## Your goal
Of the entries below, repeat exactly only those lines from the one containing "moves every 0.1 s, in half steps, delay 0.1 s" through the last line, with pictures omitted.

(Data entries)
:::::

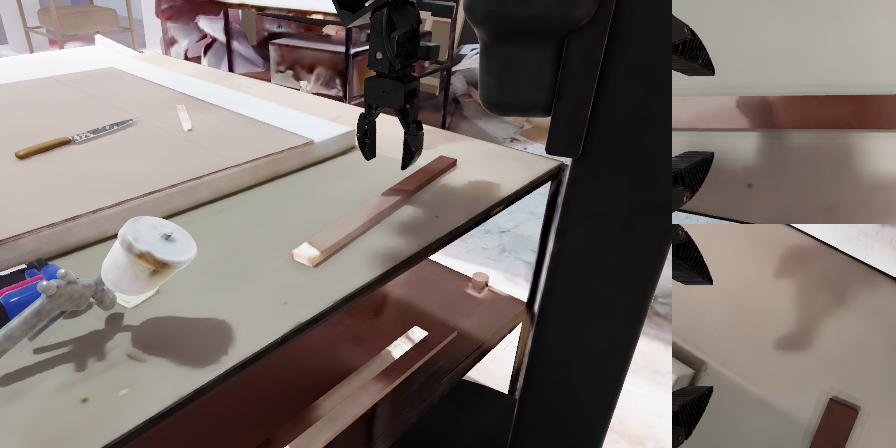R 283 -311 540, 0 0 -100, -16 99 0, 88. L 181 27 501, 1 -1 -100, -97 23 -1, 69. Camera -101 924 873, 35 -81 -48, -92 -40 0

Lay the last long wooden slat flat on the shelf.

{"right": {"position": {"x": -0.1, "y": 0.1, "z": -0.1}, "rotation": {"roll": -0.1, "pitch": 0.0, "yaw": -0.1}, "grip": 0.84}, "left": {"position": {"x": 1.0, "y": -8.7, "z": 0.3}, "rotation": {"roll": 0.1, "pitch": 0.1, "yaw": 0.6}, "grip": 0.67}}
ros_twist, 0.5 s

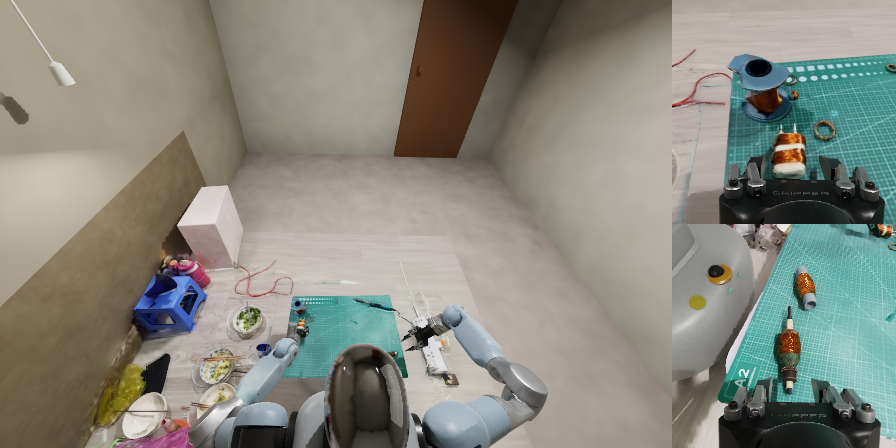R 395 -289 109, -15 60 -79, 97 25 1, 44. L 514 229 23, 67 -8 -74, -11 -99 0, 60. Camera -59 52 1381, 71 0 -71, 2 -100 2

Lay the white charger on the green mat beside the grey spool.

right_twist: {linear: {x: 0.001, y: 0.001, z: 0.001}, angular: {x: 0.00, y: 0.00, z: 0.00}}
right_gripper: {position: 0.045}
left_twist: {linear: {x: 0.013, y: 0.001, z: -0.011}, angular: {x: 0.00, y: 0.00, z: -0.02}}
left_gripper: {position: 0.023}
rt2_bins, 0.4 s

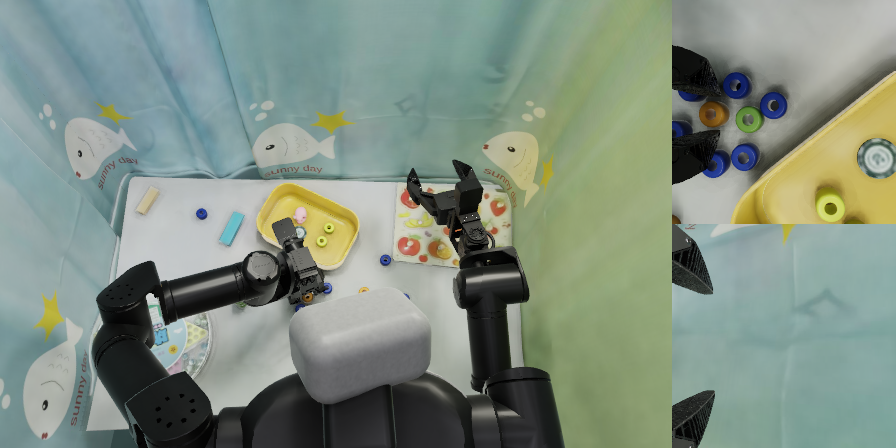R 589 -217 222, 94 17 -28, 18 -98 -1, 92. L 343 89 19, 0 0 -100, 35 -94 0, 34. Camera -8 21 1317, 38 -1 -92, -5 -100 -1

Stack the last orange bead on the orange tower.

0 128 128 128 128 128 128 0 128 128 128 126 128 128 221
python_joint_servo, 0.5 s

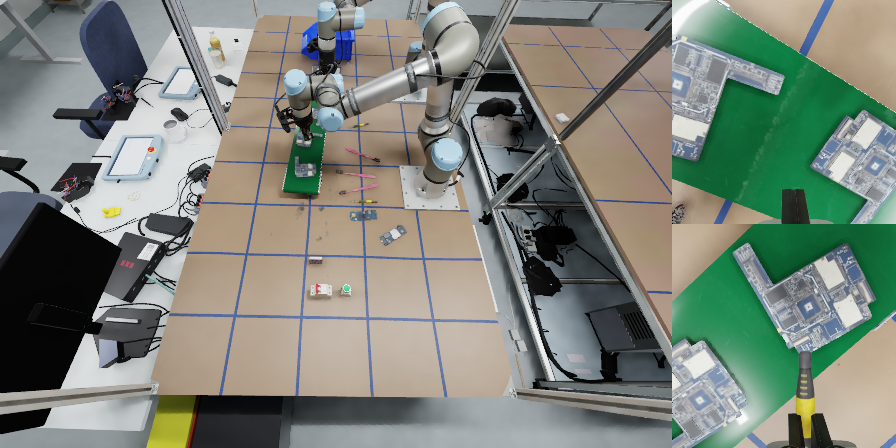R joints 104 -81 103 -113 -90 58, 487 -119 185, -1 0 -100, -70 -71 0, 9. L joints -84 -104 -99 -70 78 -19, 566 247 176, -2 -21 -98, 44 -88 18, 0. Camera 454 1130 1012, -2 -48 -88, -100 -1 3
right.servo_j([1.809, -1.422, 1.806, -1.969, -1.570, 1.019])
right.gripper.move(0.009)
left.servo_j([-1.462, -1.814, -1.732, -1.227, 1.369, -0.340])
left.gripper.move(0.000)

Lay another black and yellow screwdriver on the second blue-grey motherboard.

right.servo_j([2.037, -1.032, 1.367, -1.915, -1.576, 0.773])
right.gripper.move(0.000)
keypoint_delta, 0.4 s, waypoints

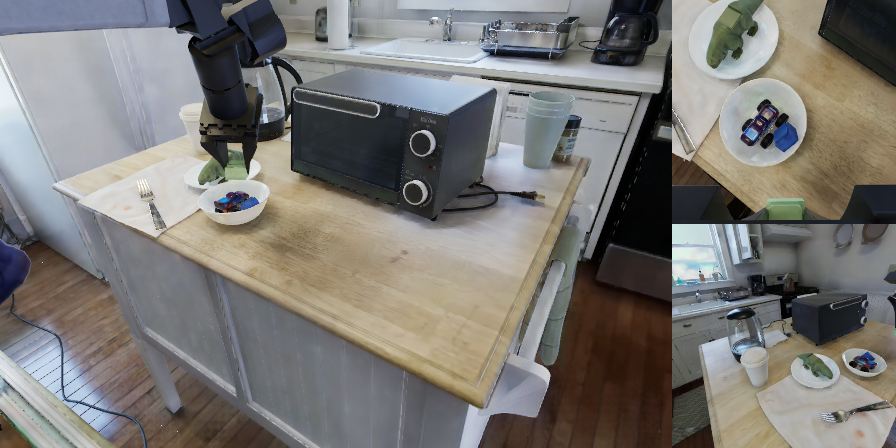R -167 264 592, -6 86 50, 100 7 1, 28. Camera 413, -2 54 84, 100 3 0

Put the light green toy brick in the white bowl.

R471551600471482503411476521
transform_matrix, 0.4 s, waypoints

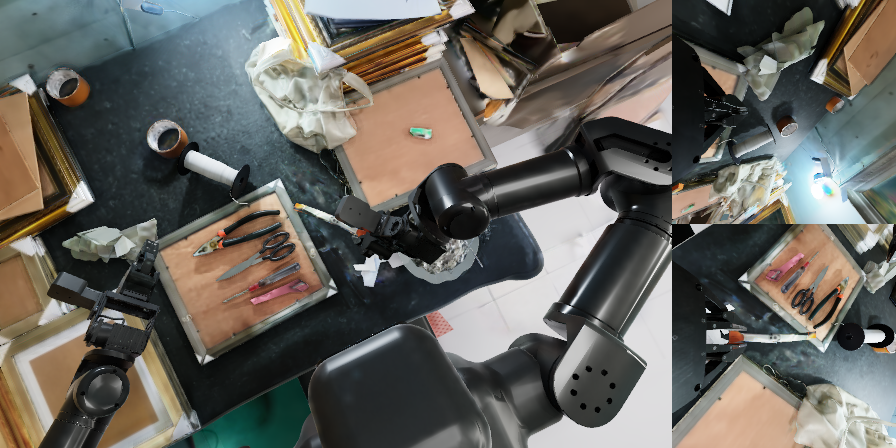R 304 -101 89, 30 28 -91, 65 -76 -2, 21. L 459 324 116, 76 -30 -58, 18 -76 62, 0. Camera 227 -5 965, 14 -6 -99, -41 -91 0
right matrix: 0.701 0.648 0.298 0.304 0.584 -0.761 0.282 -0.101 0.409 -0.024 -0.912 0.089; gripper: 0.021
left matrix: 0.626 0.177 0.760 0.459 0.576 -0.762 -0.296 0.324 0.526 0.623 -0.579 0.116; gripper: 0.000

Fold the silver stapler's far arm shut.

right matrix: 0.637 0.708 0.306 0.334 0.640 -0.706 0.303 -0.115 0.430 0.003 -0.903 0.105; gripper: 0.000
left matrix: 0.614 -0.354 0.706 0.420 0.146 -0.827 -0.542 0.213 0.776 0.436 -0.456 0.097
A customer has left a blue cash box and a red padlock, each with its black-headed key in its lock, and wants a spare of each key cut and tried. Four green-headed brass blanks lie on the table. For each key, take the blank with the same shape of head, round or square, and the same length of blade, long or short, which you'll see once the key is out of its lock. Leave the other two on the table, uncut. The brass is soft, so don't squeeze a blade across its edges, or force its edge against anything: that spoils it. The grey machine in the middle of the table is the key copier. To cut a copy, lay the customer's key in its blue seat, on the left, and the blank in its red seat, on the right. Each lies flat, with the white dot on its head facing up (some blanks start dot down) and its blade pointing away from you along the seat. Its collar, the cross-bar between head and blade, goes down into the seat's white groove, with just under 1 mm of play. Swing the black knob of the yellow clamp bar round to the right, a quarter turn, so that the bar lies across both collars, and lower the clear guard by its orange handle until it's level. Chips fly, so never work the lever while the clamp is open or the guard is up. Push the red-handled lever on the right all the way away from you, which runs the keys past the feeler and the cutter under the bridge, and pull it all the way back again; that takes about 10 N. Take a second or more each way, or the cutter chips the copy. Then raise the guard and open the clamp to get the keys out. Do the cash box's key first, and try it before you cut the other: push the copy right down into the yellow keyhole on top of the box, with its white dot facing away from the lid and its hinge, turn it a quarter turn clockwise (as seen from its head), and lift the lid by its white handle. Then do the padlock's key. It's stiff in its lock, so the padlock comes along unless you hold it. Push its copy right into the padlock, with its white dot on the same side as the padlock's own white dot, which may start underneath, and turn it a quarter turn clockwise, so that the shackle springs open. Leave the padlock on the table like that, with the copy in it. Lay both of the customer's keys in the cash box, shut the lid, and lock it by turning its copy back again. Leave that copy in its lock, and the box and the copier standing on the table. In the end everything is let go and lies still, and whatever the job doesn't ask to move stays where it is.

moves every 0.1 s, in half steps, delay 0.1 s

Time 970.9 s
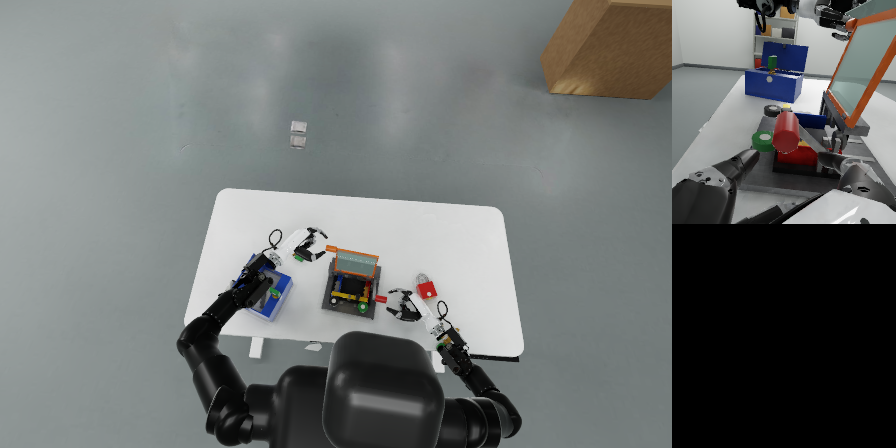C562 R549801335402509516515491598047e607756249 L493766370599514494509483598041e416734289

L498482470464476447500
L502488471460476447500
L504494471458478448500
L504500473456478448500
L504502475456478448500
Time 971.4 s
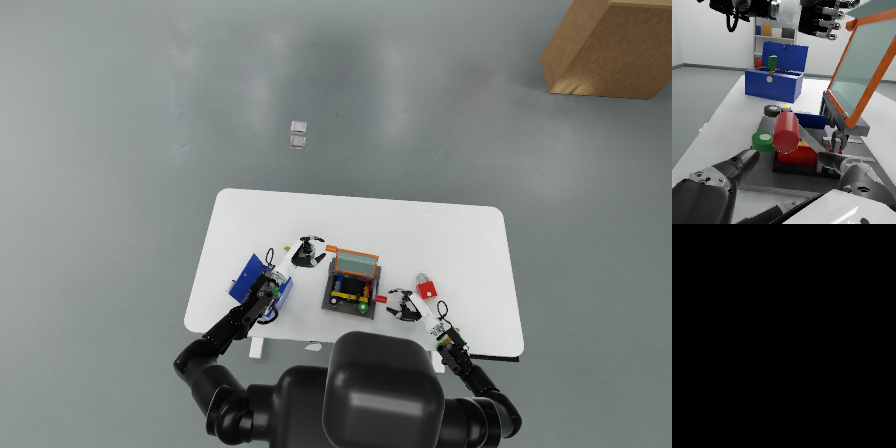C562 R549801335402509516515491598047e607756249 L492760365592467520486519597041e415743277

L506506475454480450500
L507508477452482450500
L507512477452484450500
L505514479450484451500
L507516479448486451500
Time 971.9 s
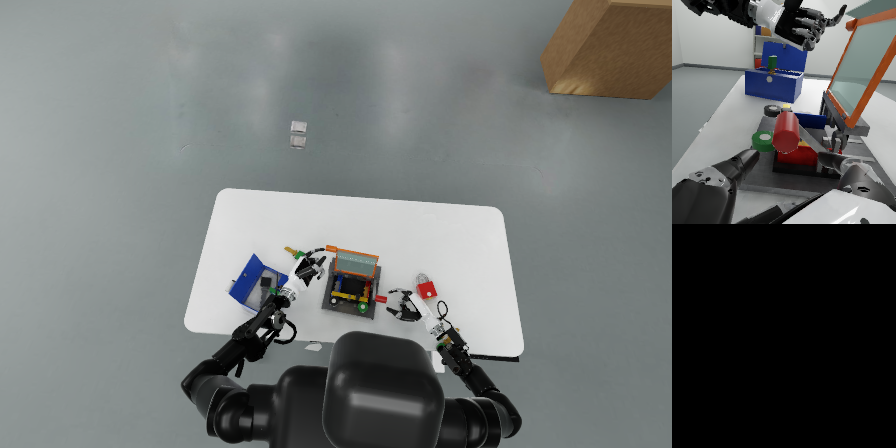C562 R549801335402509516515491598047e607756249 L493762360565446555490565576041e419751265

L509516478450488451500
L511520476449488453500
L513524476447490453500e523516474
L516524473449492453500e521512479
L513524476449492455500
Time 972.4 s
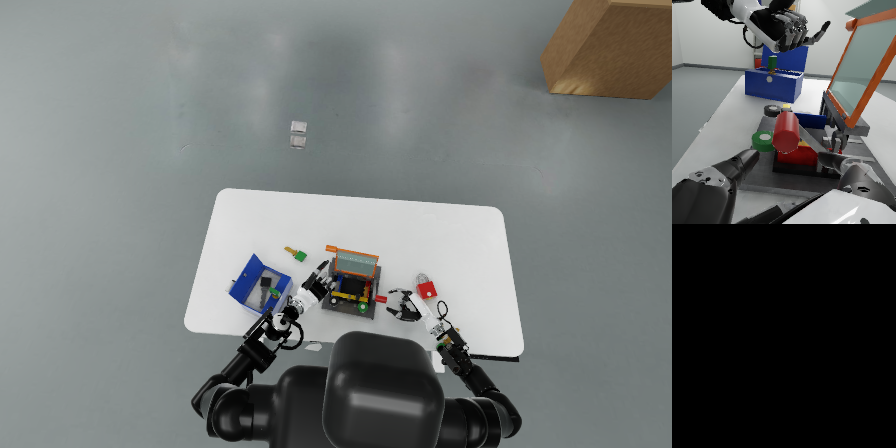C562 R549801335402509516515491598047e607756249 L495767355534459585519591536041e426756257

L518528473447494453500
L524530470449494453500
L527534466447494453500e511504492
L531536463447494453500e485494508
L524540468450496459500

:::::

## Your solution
moves every 0.1 s, in half steps, delay 0.1 s

Time 970.9 s
C562 R549801335402509516515491598047e607756249 L493766370599514494509483598041e416734289

L498482470464476447500
L502488471460476447500
L504494471458478448500
L504500473456478448500
L504502475456478448500
Time 971.4 s
C562 R549801335402509516515491598047e607756249 L492760365592467520486519597041e415743277

L506506475454480450500
L507508477452482450500
L507512477452484450500
L505514479450484451500
L507516479448486451500
Time 971.9 s
C562 R549801335402509516515491598047e607756249 L493762360565446555490565576041e419751265

L509516478450488451500
L511520476449488453500
L513524476447490453500e523516474
L516524473449492453500e521512479
L513524476449492455500
Time 972.4 s
C562 R549801335402509516515491598047e607756249 L495767355534459585519591536041e426756257

L518528473447494453500
L524530470449494453500
L527534466447494453500e511504492
L531536463447494453500e485494508
L524540468450496459500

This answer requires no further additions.